The powerful benefits of our tools and skills include:
- Easing overwhelm, anxiety, depression, and stress
- Sharpening concentration, engagement, and focus to effectively teach and learn in difficult, changing circumstances
- Successfully navigating and moving beyond burnout
- Overcoming social and emotional isolation
- Developing discernment and trust, including self-trust, in uncertain times
Most mental health programs in schools teach only basic “mindfulness” training. Shine Your Light’s unique Mental Wellness for Academic Readiness program offers three increasingly transformational levels of intuitive skills and tools, starting with basic mindfulness techniques, then immediately diving deeper to shift the underlying core issues to quickly transform to a calmer, clearer, happier place—both in an academic setting and in one’s overall life.
Sample Level 1 skills:
- Grounding and centering techniques to calm anxiety, overwhelm, depression, and stress
- Tools to sharpen focus, clarity, and concentration to better teach and learn
- Staying in your best, highest self, even when others around you are not
- Bubbling up: Stand in your power during challenging situations and relationships
- Recognizing and removing energy vampires
- Medicine Walks: Connecting with the outdoors to regain the big picture
- Navigating the three stages of burnout
- How to make quick, clear decisions by trusting your gut
- Know whom to trust and whom to avoid
Sample Level 2 and 3 skills:
- What’s the real problem, and what’s the solution?

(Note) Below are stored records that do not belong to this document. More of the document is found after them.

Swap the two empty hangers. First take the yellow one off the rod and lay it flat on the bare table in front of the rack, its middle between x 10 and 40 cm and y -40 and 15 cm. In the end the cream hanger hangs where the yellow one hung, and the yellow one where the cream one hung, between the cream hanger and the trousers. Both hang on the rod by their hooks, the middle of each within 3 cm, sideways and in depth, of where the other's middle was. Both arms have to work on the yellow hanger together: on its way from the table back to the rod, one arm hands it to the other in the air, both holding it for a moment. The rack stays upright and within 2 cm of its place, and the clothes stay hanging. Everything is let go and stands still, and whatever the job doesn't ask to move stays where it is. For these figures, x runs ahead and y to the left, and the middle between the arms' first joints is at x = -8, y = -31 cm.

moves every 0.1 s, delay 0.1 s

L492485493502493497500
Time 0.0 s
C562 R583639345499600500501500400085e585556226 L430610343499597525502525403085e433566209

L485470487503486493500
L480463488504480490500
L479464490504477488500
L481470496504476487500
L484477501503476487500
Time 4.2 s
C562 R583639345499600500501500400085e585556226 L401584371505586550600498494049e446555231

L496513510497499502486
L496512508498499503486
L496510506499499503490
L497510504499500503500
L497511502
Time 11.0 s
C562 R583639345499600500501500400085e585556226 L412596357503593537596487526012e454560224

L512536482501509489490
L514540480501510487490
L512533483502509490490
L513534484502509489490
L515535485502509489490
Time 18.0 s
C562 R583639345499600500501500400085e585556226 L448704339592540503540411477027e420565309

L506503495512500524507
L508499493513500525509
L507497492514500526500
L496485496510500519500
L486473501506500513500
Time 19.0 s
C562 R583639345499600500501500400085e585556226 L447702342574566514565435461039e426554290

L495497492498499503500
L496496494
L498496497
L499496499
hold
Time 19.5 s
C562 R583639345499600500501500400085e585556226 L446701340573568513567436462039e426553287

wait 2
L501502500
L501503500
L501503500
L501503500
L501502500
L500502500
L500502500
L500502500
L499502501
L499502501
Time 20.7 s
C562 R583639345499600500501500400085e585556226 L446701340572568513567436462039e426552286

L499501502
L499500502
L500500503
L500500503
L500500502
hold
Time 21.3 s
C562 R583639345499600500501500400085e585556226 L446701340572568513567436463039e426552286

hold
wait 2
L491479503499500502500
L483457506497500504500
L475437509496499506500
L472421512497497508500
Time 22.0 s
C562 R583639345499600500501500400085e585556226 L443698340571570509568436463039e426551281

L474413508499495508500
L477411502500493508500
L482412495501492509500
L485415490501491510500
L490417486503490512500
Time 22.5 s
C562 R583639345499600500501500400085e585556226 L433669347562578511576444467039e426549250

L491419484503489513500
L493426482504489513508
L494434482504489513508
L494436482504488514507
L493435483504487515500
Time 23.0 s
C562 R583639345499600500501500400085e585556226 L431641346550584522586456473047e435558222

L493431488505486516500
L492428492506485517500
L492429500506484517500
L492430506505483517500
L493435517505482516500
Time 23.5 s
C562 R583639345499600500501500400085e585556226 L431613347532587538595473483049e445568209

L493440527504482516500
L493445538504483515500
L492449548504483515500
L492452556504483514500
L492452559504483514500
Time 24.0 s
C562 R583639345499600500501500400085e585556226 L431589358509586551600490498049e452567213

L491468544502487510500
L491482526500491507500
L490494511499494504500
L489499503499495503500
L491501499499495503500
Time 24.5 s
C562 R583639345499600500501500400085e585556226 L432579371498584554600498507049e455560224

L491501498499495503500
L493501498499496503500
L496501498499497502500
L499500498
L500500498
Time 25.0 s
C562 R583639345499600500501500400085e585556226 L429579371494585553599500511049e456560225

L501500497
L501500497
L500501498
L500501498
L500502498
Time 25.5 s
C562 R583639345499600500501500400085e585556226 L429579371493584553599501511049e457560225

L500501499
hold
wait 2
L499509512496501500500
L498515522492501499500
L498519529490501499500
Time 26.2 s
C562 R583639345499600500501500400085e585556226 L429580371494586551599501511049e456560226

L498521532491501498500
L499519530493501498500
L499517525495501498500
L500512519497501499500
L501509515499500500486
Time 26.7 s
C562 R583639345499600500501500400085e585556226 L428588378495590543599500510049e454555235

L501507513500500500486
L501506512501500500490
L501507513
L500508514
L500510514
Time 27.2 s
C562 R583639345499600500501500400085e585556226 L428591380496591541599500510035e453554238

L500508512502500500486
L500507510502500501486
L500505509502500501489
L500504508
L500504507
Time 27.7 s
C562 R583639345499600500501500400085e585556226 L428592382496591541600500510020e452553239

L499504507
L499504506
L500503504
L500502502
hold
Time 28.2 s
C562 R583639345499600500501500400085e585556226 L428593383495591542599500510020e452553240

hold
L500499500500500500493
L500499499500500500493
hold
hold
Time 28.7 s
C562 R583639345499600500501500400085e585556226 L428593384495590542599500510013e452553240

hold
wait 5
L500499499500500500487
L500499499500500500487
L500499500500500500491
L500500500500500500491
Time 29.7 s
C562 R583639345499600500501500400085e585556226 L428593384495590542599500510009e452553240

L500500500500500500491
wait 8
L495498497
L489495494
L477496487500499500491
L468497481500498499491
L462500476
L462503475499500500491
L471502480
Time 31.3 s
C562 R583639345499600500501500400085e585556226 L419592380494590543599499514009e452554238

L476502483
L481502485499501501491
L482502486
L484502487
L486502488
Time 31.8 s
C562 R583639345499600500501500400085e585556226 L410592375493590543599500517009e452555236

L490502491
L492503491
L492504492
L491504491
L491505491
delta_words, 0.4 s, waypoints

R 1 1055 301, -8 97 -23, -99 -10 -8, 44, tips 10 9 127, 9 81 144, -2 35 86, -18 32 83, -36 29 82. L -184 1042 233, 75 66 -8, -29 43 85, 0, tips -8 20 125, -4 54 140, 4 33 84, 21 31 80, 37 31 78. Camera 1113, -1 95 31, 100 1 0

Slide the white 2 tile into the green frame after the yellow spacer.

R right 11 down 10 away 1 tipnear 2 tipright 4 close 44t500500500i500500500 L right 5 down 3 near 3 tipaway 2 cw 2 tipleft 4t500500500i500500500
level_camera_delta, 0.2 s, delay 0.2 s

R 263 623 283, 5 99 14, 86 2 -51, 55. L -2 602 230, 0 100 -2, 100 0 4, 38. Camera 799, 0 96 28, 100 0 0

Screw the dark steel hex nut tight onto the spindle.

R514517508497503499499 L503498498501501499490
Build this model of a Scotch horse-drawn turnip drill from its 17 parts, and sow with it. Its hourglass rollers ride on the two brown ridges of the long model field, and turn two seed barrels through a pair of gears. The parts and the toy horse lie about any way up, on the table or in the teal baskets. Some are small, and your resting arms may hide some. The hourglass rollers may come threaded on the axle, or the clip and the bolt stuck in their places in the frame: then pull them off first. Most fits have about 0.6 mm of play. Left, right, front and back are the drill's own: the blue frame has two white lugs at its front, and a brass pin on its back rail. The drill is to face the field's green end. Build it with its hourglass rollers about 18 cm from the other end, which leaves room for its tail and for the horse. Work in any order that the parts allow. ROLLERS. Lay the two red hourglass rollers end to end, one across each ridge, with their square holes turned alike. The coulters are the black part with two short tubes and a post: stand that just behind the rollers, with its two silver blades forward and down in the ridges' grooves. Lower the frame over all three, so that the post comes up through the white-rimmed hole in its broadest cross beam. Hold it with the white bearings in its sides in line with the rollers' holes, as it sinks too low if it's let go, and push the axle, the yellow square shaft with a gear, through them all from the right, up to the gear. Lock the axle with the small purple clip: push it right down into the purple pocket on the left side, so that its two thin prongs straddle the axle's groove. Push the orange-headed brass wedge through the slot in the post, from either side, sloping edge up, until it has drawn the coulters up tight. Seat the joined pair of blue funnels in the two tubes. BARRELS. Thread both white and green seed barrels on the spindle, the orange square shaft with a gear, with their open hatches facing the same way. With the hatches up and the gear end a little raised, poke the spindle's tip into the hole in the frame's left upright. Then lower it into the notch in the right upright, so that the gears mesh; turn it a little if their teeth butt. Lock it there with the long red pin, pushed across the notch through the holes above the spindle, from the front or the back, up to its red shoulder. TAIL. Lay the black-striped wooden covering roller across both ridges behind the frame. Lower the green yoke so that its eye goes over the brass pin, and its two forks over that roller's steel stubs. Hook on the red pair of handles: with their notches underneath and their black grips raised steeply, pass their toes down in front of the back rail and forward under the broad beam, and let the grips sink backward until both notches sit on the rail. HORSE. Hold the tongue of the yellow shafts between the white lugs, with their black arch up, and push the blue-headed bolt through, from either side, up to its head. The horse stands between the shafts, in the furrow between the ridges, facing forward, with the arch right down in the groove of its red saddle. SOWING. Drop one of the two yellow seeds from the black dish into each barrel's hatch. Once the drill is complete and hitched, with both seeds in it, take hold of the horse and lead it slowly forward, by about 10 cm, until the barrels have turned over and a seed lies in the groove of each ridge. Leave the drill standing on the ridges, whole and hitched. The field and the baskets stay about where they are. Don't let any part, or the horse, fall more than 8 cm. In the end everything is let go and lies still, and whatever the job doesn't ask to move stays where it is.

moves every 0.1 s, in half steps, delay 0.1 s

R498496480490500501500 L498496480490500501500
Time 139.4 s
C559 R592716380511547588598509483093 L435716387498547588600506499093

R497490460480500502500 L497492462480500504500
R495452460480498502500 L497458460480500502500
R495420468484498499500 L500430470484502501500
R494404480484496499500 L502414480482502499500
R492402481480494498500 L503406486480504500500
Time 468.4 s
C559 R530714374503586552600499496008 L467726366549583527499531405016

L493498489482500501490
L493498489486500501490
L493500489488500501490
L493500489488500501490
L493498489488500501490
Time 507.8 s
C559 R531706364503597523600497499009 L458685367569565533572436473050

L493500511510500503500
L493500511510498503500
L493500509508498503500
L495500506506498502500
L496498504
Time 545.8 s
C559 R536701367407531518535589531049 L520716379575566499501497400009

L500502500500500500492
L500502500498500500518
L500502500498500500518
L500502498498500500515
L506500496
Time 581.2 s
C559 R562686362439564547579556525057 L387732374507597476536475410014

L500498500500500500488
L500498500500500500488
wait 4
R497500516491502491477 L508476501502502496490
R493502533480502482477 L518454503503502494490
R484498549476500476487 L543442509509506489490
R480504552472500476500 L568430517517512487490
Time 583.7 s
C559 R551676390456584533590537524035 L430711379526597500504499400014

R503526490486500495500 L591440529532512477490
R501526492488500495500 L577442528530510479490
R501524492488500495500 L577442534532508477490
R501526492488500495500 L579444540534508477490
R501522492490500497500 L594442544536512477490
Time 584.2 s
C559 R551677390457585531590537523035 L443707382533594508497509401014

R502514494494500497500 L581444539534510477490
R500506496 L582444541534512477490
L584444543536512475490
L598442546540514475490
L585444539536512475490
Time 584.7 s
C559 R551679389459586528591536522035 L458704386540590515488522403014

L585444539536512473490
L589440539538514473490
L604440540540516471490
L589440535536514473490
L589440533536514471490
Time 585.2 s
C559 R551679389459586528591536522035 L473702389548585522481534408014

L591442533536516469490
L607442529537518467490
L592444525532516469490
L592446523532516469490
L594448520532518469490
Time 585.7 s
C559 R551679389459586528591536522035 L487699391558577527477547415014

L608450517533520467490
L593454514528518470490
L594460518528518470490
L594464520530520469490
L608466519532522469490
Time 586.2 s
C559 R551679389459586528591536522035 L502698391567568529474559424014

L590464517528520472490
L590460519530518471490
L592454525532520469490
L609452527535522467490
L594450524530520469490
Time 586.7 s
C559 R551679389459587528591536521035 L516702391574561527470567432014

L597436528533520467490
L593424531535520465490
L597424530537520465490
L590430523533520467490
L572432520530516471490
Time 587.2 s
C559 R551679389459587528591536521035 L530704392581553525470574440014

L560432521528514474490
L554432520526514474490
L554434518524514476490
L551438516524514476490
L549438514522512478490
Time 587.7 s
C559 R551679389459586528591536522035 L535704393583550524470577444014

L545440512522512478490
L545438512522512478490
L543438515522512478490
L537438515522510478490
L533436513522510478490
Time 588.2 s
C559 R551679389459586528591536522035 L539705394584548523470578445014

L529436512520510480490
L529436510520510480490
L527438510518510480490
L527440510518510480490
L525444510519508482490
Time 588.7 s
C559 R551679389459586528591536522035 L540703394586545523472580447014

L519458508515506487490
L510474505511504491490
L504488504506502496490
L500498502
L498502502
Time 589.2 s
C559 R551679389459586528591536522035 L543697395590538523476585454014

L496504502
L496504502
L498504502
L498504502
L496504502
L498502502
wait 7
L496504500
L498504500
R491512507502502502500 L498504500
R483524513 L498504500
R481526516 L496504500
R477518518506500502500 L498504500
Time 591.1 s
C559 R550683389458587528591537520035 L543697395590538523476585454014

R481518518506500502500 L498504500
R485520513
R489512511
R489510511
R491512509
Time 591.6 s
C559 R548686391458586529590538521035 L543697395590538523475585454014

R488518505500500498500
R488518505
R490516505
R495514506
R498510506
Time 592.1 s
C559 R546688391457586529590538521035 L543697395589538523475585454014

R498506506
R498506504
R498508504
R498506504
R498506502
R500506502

- “The Toddler Why” (getting to the root of procrastination and other times you’re stuck)
- One Essential: Prioritizing amidst a constant, overwhelming to-do list
- Compassionate conflict resolution: “What would Love do (for you and the other person)?”
- Wellness weigh-in: Self-care for your head, heart, body, and spirit
- Listening to your body’s deeper messages
- Healing shadow side traits, childhood wounds, and unhelpful family patterns
- Practical, doable next steps to immediately shift to a better place
Our three-level menu of both direct services and train-the-trainer models offer every school the opportunity to craft a custom program for their community’s needs.
Here are some spotlights from our most recent work:
- In San Francisco, the Covid-19 Coordinator of a prominent high school is getting to the root of his anxiety and feeling overwhelmed in his high-stress role through SYL’s one-on-one intuitive leadership coaching and “Trust Your Gut” master classes.
- In Newark, New Jersey, a team of teachers worked with an SYL trainer to learn immediately calming anti-overwhelm techniques to quell their daily stress and manage long-term burnout.
- In Oakland, California, a group of parents openly vented in a safe, supportive forum with each other and an SYL coach their frustrations and challenges of schooling their kids at home.
- In Camden, New Jersey, a school leader and her teachers did a whole-staff training, using intuitive wellness tools to feel more appreciated as they’ve struggled to do their best in changing learning conditions and allowing themselves to start having fun again.
Masks on. Let’s fly!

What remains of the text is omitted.